Komisi IX DPR RI Himpun Masukan RUU Ketenagakerjaan di Sulteng, BPJS Tekankan Perlindungan Pekerja

Komisi IX DPR RI Himpun Masukan RUU Ketenagakerjaan di Sulteng, BPJS Tekankan Perlindungan Pekerja

EP
Echa Panrita Lopi

Penulis

Terkinidotid Hadir di WhatsApp Channel
Follow

Terkini, Palu - Komisi IX DPR RI melakukan Kunjungan Kerja Spesifik ke Sulawesi Tengah dalam rangka menyerap aspirasi dan masukan terkait Rancangan Undang-Undang (RUU) Ketenagakerjaan.

Kegiatan yang berlangsung di Rumah Jabatan Gubernur Siranindi, Palu, Selasa (2/6/2026), tersebut dihadiri oleh pemerintah daerah, dunia usaha, akademisi, serikat pekerja, serta BPJS Ketenagakerjaan sebagai mitra strategis pemerintah dalam penyelenggaraan jaminan sosial ketenagakerjaan.

Gubernur Sulawesi Tengah, Anwar Hafid, menyampaikan sejumlah tantangan ketenagakerjaan yang masih dihadapi daerahnya di tengah pertumbuhan ekonomi dan investasi yang terus meningkat.

Menurutnya, Sulawesi Tengah kini menjadi salah satu pusat investasi nasional dengan tujuh kawasan industri yang mampu menyerap sekitar 300 ribu tenaga kerja.

Meski demikian, pertumbuhan ekonomi Sulawesi Tengah yang mencapai 8,9 persen dinilai belum sepenuhnya memberikan dampak signifikan terhadap peningkatan kesejahteraan masyarakat maupun optimalisasi penyerapan tenaga kerja lokal.

"Kami berharap revisi Undang-Undang Ketenagakerjaan dapat memberikan ruang yang lebih besar bagi pemerintah daerah dalam melakukan pengawasan ketenagakerjaan, memperkuat perlindungan pekerja, serta memastikan tenaga kerja lokal mendapatkan kesempatan yang lebih luas dalam pembangunan industri," ujar Anwar Hafid.

Ia juga menekankan pentingnya penguatan aspek Keselamatan dan Kesehatan Kerja (K3), peningkatan kompetensi tenaga kerja melalui pembangunan Balai Latihan Kerja (BLK) bertaraf internasional, serta keterlibatan aktif dunia usaha dalam menyiapkan sumber daya manusia yang sesuai dengan kebutuhan industri.

Sementara itu, Kepala Kantor Wilayah Sulawesi Maluku BPJS Ketenagakerjaan, Mientje Wattu, menilai pembahasan RUU Ketenagakerjaan menjadi momentum strategis untuk memperkuat sistem perlindungan tenaga kerja, khususnya di wilayah dengan pertumbuhan industri yang pesat seperti Sulawesi Tengah.

"Pertumbuhan investasi dan industri harus berjalan beriringan dengan peningkatan kualitas perlindungan tenaga kerja.
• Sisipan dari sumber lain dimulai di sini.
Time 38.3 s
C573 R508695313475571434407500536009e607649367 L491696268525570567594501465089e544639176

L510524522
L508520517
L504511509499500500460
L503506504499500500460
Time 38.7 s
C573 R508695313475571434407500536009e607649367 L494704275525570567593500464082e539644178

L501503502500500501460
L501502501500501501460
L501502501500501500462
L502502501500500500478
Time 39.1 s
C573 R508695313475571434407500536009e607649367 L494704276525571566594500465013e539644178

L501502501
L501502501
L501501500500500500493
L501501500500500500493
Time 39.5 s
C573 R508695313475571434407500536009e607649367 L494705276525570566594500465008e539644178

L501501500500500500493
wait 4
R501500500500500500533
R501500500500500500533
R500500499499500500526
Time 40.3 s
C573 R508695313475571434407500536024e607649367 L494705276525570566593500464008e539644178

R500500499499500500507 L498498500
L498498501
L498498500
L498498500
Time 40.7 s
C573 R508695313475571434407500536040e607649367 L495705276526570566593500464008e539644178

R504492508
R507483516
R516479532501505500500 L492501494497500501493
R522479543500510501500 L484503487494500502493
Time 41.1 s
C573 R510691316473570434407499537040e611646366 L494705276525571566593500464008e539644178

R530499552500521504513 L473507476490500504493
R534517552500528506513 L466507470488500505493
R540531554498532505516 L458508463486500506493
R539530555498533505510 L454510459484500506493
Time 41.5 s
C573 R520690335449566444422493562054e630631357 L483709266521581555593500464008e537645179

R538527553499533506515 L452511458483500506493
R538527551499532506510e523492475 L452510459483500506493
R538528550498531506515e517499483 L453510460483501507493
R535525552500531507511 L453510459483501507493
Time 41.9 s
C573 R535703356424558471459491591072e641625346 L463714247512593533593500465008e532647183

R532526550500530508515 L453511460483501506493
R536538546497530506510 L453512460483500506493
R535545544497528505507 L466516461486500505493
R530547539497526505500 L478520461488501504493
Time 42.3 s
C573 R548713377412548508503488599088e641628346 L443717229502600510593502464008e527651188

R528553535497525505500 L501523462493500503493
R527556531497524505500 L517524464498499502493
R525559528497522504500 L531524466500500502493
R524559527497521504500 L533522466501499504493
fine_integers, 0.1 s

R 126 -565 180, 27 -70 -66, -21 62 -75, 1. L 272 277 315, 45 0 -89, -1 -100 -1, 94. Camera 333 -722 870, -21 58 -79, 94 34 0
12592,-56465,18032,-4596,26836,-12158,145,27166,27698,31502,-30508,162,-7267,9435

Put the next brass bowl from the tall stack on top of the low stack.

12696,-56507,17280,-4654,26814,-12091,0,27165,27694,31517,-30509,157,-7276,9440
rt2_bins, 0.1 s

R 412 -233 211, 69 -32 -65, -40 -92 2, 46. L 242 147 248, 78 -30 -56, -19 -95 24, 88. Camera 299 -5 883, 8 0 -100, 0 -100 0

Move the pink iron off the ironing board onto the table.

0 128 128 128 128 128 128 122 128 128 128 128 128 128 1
BPJS Ketenagakerjaan mendukung setiap upaya penguatan regulasi yang menjamin pekerja memperoleh perlindungan menyeluruh, baik dari risiko kecelakaan kerja, kematian, kehilangan pekerjaan, maupun jaminan hari tua," kata Mientje Wattu.

Menurutnya, keberadaan jaminan sosial ketenagakerjaan menjadi fondasi penting dalam menciptakan hubungan industrial yang sehat, produktif, dan berkelanjutan.